A sequence of two related utterances by two different speakers. The first utterance leads to a set of expectations about the response.

Explanation:
The concept being tested is adjacency pair. In conversation analysis, two adjacent turns by two different speakers form a unit where the first turn prompts a conventional response from the second. The first utterance—whether a question, greeting, offer, or request—sets up an expectation for the specific kind of reply that typically follows and completes the action of the exchange. Because the second speaker’s response is shaped by what was said first, these pairs are tightly linked and occur in immediate succession without intervening turns. For example, a question invites an answer, a greeting invites a reply, and so on; the pairing is what gives the interaction its predictable flow.
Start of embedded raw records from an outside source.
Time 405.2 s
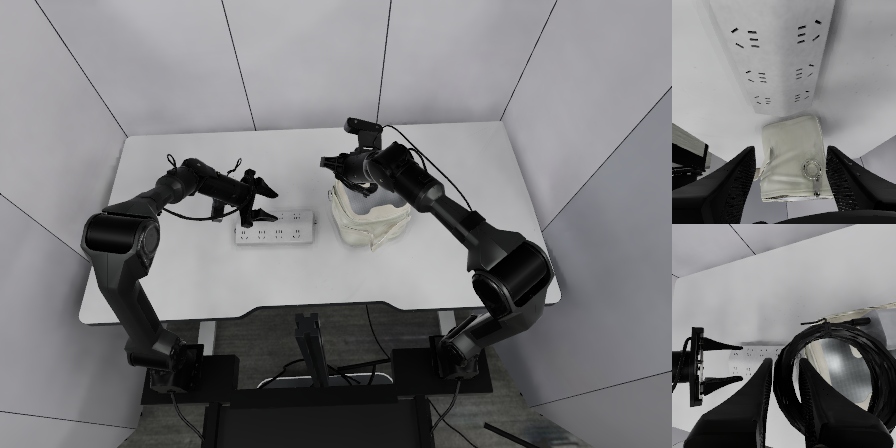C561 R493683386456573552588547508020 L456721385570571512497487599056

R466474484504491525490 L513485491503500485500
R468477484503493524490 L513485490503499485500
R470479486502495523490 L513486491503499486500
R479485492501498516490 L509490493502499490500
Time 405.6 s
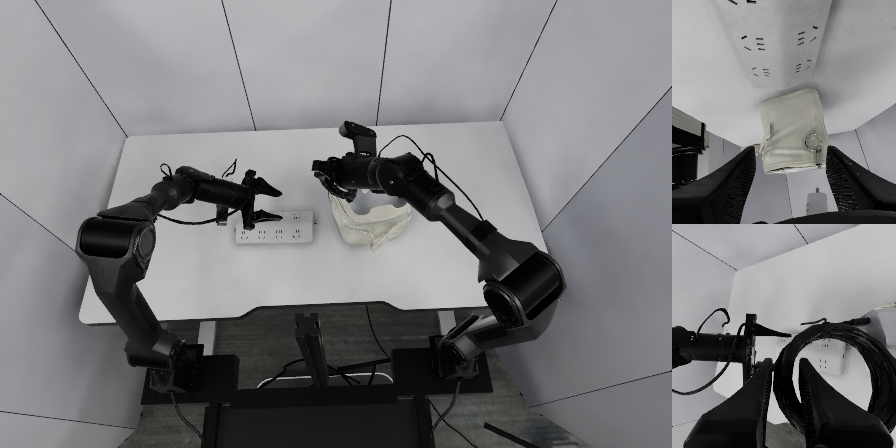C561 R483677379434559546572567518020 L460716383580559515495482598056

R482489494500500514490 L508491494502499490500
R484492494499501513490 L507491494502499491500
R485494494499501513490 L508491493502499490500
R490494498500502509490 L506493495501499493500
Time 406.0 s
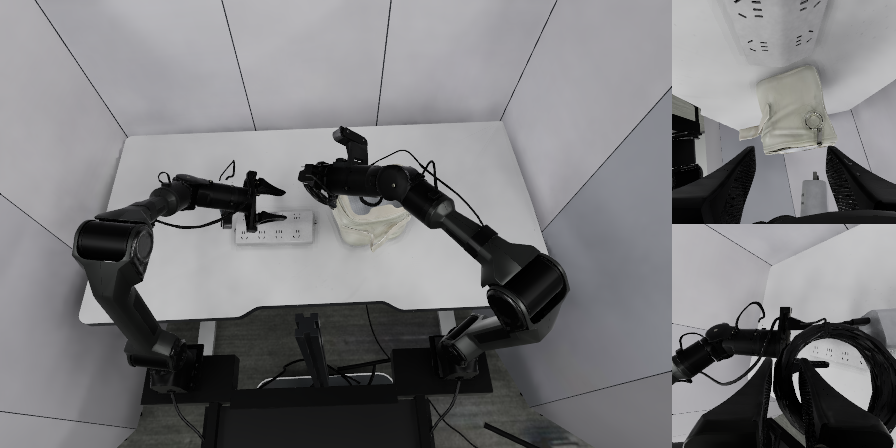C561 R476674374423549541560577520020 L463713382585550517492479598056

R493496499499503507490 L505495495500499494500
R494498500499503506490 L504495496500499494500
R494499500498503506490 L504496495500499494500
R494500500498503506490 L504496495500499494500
While other terms touch on parts of conversation, they don’t pinpoint this precise pairing. A turn-taking sequence describes who speaks when more broadly, not the tight two-part unit that responds to the first utterance. Dialogue is the overall exchange, not the specific two-turn structure. An exchange pair isn’t a standard term for this phenomenon, so the defining feature here is the adjacency pair.

The concept being tested is adjacency pair. In conversation analysis, two adjacent turns by two different speakers form a unit where the first turn prompts a conventional response from the second. The first utterance—whether a question, greeting, offer, or request—sets up an expectation for the specific kind of reply that typically follows and completes the action of the exchange. Because the second speaker’s response is shaped by what was said first, these pairs are tightly linked and occur in immediate succession without intervening turns. For example, a question invites an answer, a greeting invites a reply, and so on; the pairing is what gives the interaction its predictable flow.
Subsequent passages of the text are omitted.